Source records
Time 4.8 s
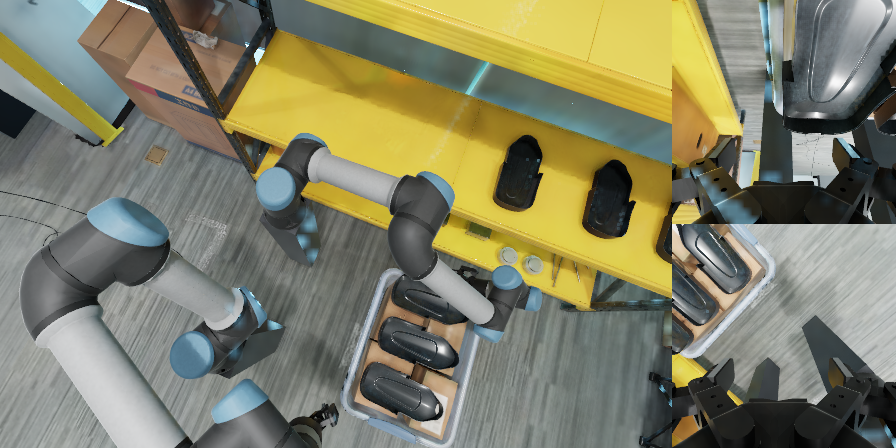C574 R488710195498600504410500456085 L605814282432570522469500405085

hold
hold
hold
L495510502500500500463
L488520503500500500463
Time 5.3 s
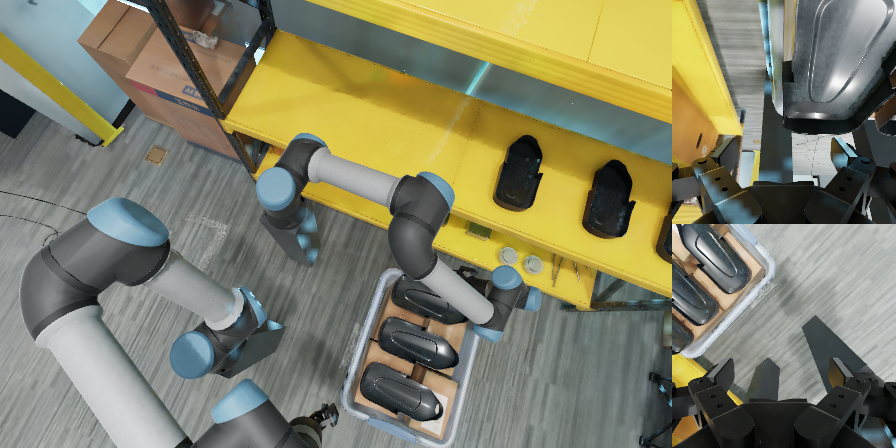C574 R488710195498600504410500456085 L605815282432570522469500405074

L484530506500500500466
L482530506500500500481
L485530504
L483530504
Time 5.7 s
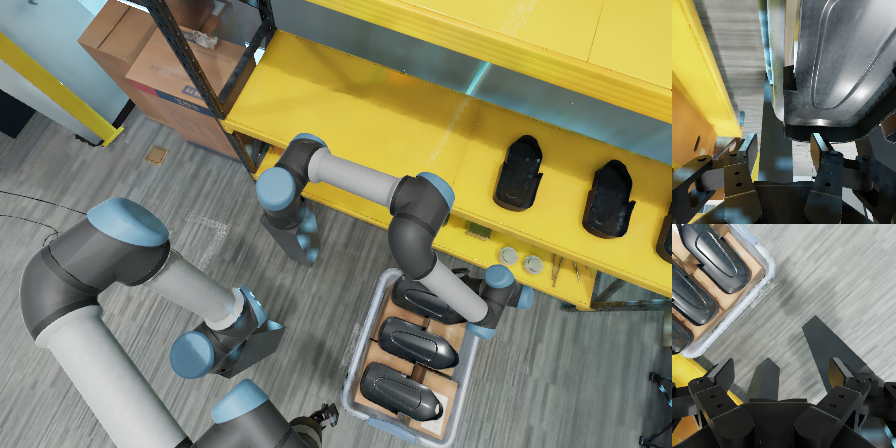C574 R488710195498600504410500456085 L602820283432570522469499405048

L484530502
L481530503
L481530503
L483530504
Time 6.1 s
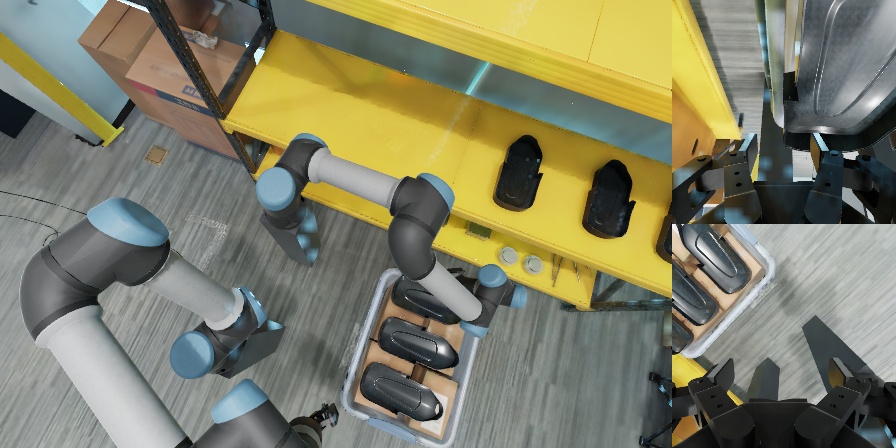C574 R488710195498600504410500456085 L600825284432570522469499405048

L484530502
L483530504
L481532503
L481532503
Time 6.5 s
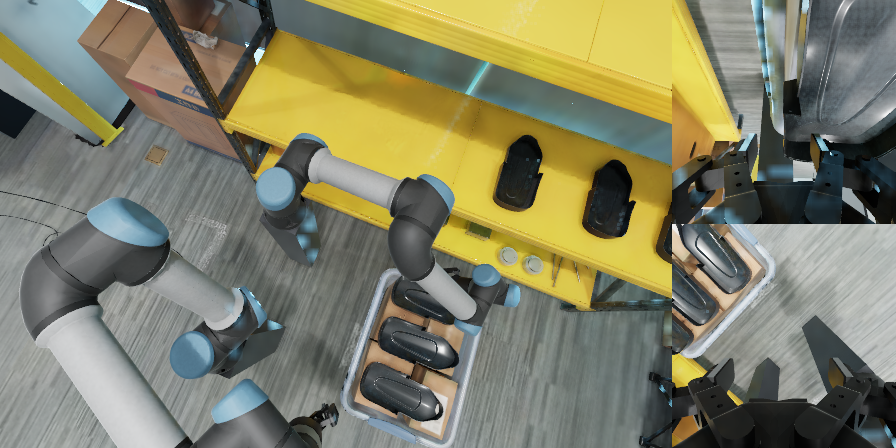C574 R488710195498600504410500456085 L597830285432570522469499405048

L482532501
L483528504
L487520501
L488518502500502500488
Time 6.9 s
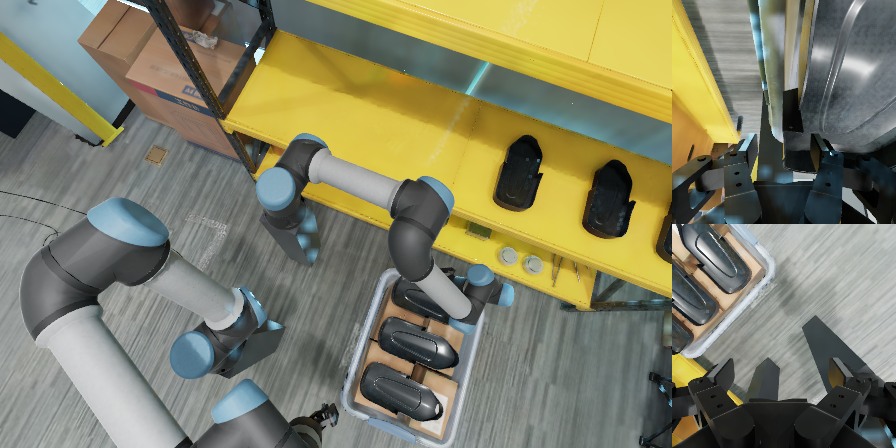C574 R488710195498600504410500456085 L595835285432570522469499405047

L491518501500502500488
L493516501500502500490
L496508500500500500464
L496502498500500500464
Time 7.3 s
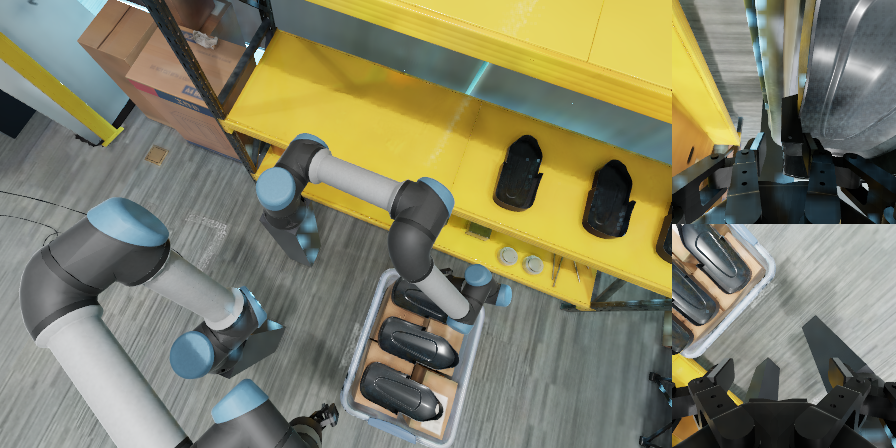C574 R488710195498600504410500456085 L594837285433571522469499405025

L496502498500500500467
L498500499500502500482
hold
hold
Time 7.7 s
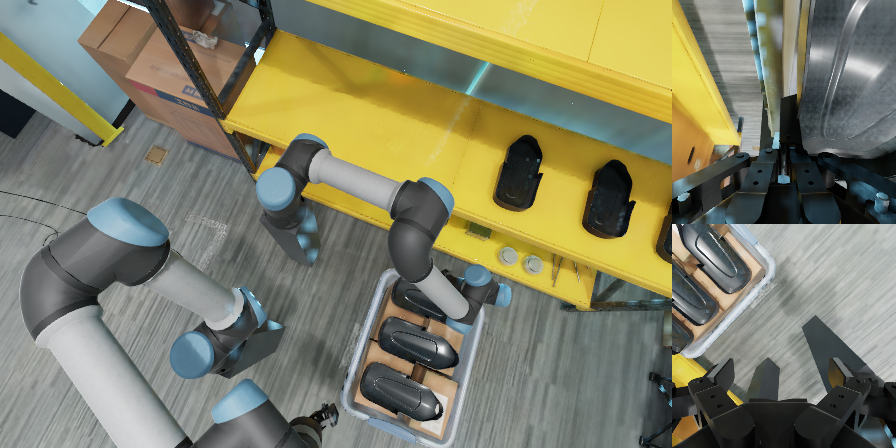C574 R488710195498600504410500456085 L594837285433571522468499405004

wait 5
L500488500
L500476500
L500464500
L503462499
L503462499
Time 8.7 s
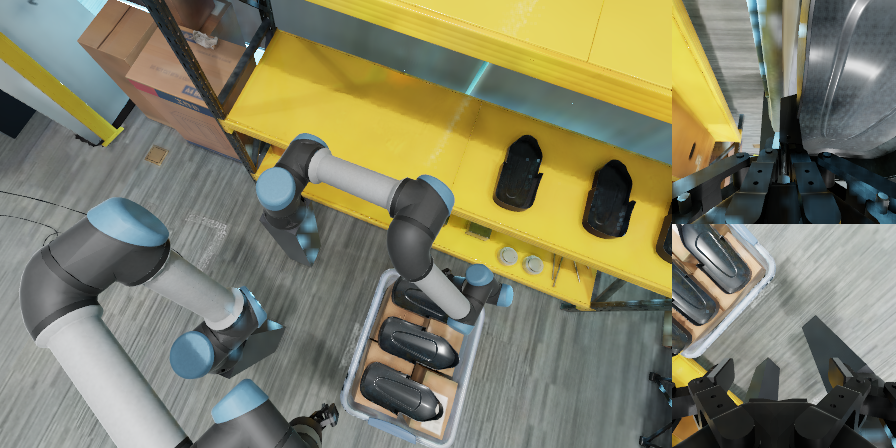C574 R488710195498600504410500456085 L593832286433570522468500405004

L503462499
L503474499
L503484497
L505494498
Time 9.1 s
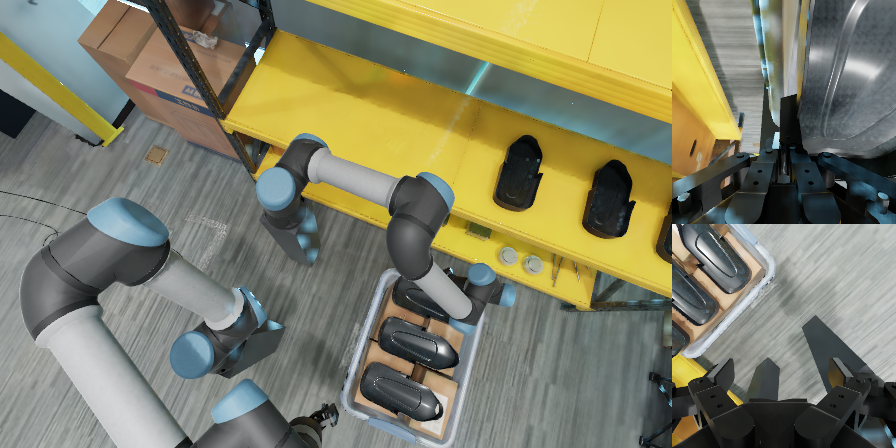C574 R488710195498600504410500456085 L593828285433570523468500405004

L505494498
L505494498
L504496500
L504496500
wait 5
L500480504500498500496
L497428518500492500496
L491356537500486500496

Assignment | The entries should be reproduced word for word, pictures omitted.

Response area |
Time 4.8 s
C574 R488710195498600504410500456085 L605814282432570522469500405085

hold
hold
hold
L495510502500500500463
L488520503500500500463
Time 5.3 s
C574 R488710195498600504410500456085 L605815282432570522469500405074

L484530506500500500466
L482530506500500500481
L485530504
L483530504
Time 5.7 s
C574 R488710195498600504410500456085 L602820283432570522469499405048

L484530502
L481530503
L481530503
L483530504
Time 6.1 s
C574 R488710195498600504410500456085 L600825284432570522469499405048

L484530502
L483530504
L481532503
L481532503
Time 6.5 s
C574 R488710195498600504410500456085 L597830285432570522469499405048

L482532501
L483528504
L487520501
L488518502500502500488
Time 6.9 s
C574 R488710195498600504410500456085 L595835285432570522469499405047

L491518501500502500488
L493516501500502500490
L496508500500500500464
L496502498500500500464
Time 7.3 s
C574 R488710195498600504410500456085 L594837285433571522469499405025

L496502498500500500467
L498500499500502500482
hold
hold
Time 7.7 s
C574 R488710195498600504410500456085 L594837285433571522468499405004

wait 5
L500488500
L500476500
L500464500
L503462499
L503462499
Time 8.7 s
C574 R488710195498600504410500456085 L593832286433570522468500405004

L503462499
L503474499
L503484497
L505494498
Time 9.1 s
C574 R488710195498600504410500456085 L593828285433570523468500405004

L505494498
L505494498
L504496500
L504496500
wait 5
L500480504500498500496
L497428518500492500496
L491356537500486500496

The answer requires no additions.